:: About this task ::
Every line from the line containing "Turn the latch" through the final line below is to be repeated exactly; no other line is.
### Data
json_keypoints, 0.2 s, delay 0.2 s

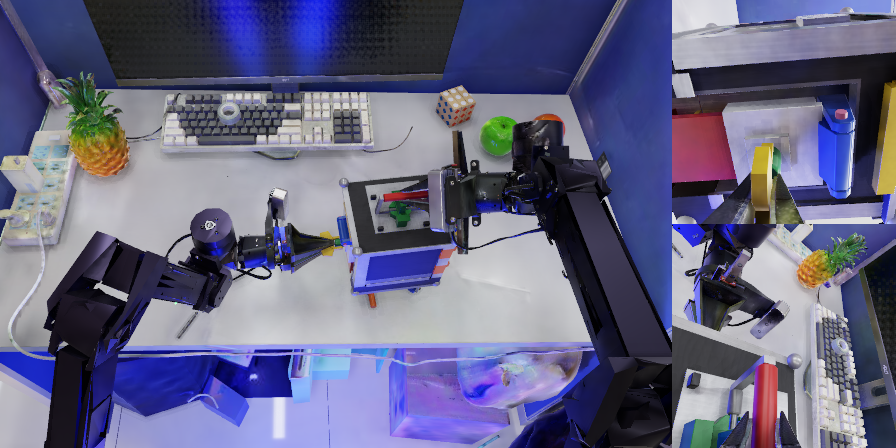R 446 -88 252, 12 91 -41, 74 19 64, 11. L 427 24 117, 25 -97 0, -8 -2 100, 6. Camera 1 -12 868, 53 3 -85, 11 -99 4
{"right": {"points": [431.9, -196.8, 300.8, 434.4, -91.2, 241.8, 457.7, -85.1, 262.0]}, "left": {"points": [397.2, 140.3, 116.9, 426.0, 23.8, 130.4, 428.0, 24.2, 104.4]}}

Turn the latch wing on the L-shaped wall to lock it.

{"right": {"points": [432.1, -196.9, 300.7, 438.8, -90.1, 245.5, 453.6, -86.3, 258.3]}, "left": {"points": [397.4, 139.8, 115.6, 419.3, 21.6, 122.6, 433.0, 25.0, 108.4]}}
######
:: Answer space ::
Turn the latch wing on the L-shaped wall to lock it.

{"right": {"points": [432.1, -196.9, 300.7, 438.8, -90.1, 245.5, 453.6, -86.3, 258.3]}, "left": {"points": [397.4, 139.8, 115.6, 419.3, 21.6, 122.6, 433.0, 25.0, 108.4]}}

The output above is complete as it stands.